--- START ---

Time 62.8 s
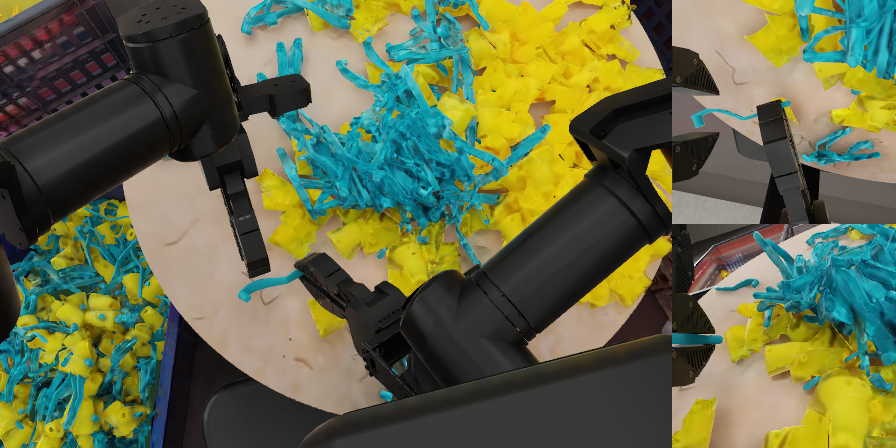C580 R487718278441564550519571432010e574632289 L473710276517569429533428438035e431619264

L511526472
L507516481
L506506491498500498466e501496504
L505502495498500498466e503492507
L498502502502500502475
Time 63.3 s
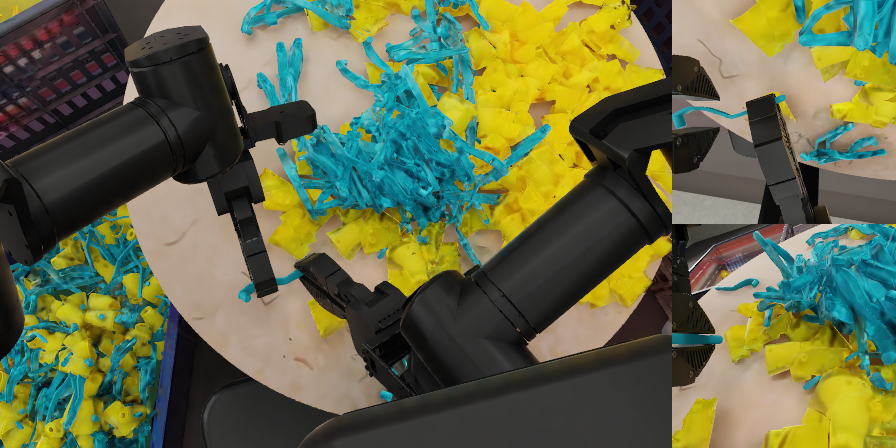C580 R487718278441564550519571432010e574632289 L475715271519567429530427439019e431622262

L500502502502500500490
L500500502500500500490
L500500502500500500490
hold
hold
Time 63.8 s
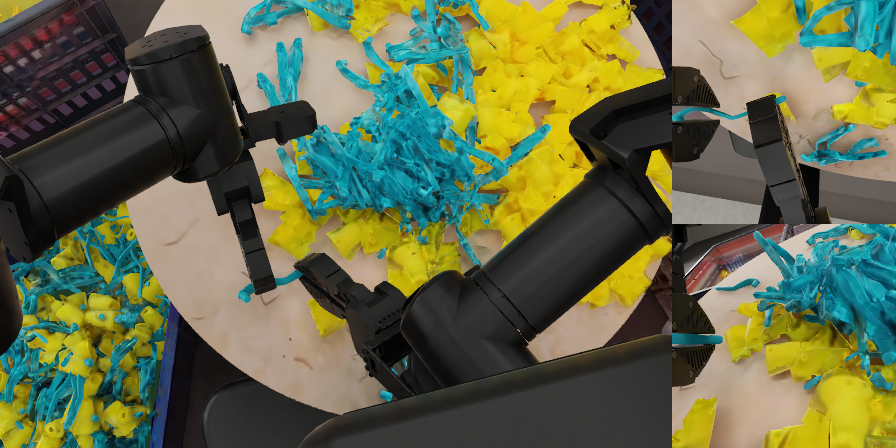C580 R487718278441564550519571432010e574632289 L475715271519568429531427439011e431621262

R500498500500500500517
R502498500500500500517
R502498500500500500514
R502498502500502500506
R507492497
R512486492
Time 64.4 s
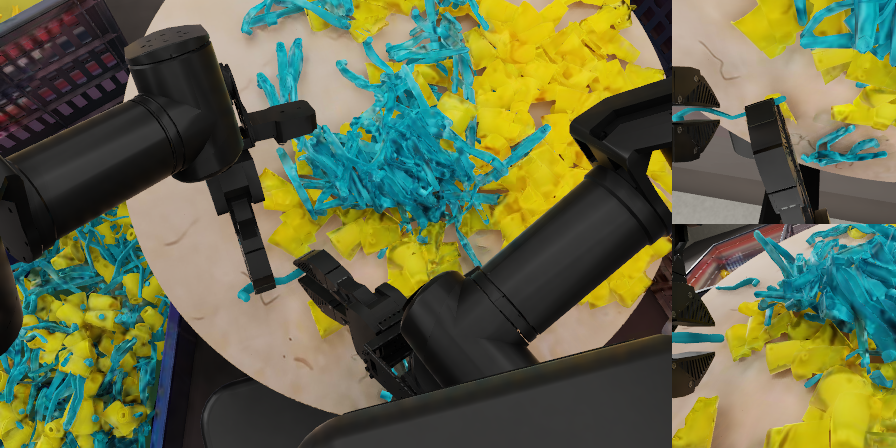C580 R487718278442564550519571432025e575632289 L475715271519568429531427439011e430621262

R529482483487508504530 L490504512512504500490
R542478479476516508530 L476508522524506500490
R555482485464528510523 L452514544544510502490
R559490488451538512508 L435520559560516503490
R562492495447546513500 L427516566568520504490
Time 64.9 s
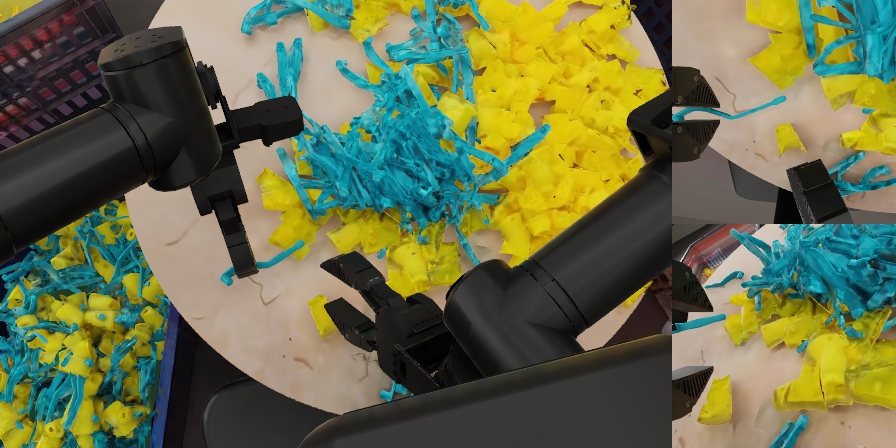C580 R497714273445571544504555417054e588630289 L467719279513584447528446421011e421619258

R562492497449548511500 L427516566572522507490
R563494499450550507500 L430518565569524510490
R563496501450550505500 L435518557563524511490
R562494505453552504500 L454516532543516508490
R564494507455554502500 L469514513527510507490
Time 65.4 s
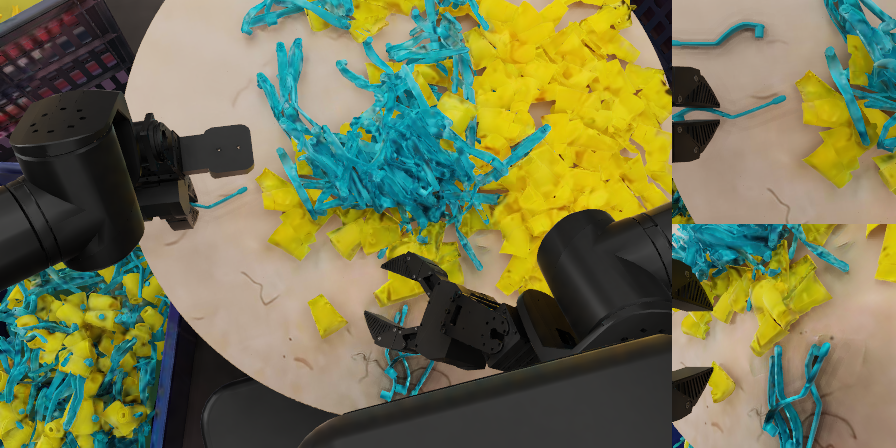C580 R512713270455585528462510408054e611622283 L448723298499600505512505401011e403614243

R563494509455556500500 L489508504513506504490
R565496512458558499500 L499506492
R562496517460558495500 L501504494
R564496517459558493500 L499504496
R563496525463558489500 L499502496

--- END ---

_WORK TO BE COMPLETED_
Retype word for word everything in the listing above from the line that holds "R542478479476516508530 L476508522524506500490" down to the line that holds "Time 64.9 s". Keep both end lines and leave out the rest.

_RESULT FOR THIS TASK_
R542478479476516508530 L476508522524506500490
R555482485464528510523 L452514544544510502490
R559490488451538512508 L435520559560516503490
R562492495447546513500 L427516566568520504490
Time 64.9 s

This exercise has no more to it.